No immunotoxicity data of sufficient quality are available for tungsten carbide (target substance). However, immunotoxicity data are available for sodium tungstate (source substance), which are used for read-across. Due to lower water solubility and lower toxicity for the target substance compared to the source substance, the resulting read-across from the source substance to the target substance is appropriate as a conservative estimate of potential toxicity for this endpoint. In addition, read-across is appropriate because the classification and labelling is more protective for the source substance than the target substance, the PBT/vPvB profile is the same, and the dose descriptors are, or are expected to be, lower for the source substance. For more details, refer to the read-across category approach included in the Category section of this IUCLID submission on Annex 3 in the CSR. 

Endpoint conclusion
Endpoint conclusion:
no adverse effect observed
Dose descriptor:
NOAEL
132.11 mg/kg bw/day
Study duration:
subchronic
Species:
mouse
Quality of whole database:
Scientfically sound study similar to OECD guidelines.

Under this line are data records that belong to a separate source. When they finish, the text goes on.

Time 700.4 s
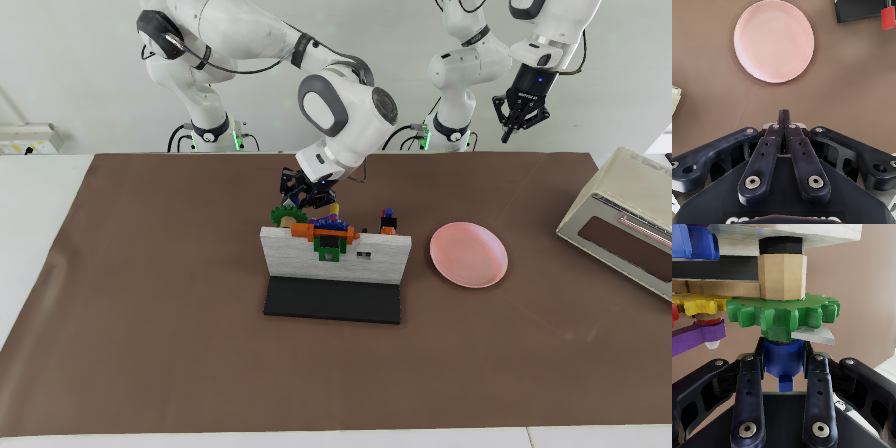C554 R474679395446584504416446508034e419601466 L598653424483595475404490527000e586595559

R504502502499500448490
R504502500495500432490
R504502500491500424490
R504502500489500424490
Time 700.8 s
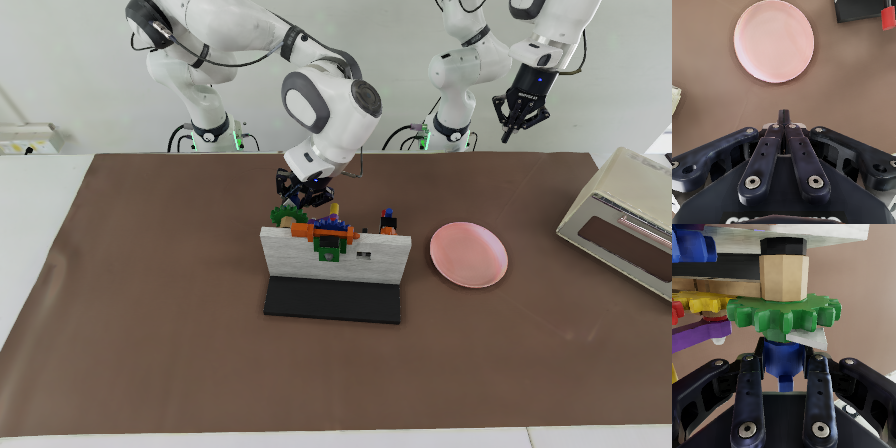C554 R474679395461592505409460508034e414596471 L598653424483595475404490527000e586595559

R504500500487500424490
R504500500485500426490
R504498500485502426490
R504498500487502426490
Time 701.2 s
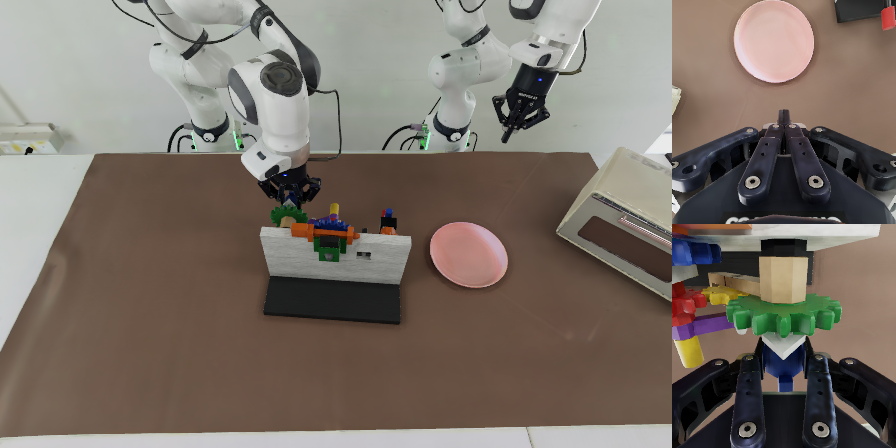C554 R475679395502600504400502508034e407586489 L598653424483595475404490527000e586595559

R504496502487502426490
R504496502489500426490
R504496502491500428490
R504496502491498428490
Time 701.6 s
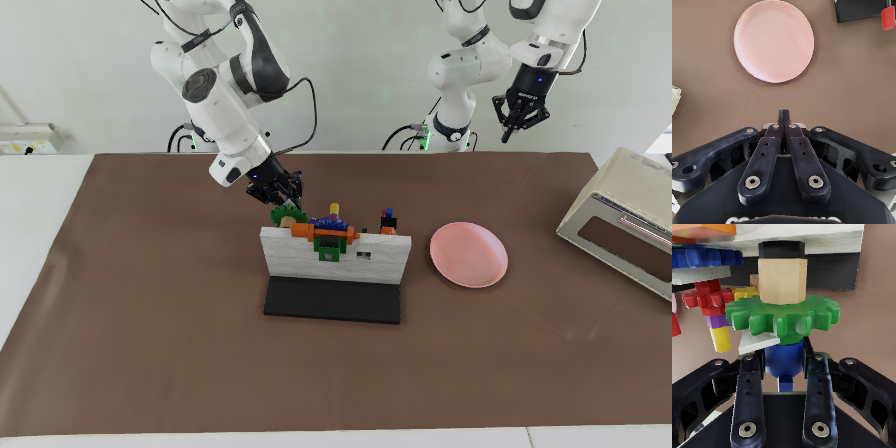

Effect on immunotoxicity: via inhalation route

Endpoint conclusion
Endpoint conclusion:
no study available

Effect on immunotoxicity: via dermal route

Endpoint conclusion
Endpoint conclusion:
no study available

Additional information

Justification for classification or non-classification

No immunotoxicity studies are available for tungsten carbide (the target substance). However, data were available on sodium tungstate (the source substance), which were used for read-across. Sodium tungstate did not affect innate immunity, humoral immunity, or on developing hematopoietic cells in the bone marrow, and on unstimulated splenocyte phenotypes in female B6C3F1/N mice exposed via the drinking water. In addition, sodium tungstate did not adversely affect immune-organs of mice (thymus, spleen, mesenteric lymph node, popliteal lymph node, mucosa-associated lymphoid tissues, or bone marrow) and rats (McInturf et al, 2011). As potential cell-mediated immune effects are only observed under conditions of co-exposure to an immune-stimulating agent rather than direct action, sodium tungstate is not considered a direct immunotoxicant, and based on the lack of direct immunotoxicity effects observed.

Furthermore, based on bioaccessibility studies of tungsten carbide that reported a 0.04% bioelution of tungsten after 5-hrs. incubation in gastric fluid, the equivalent amount of tungsten carbide to reach NOAEL doses is substantially higher than 1,000 mg/kg/day (limit dose). Therefore, no hazard classification is warranted for tungsten carbide.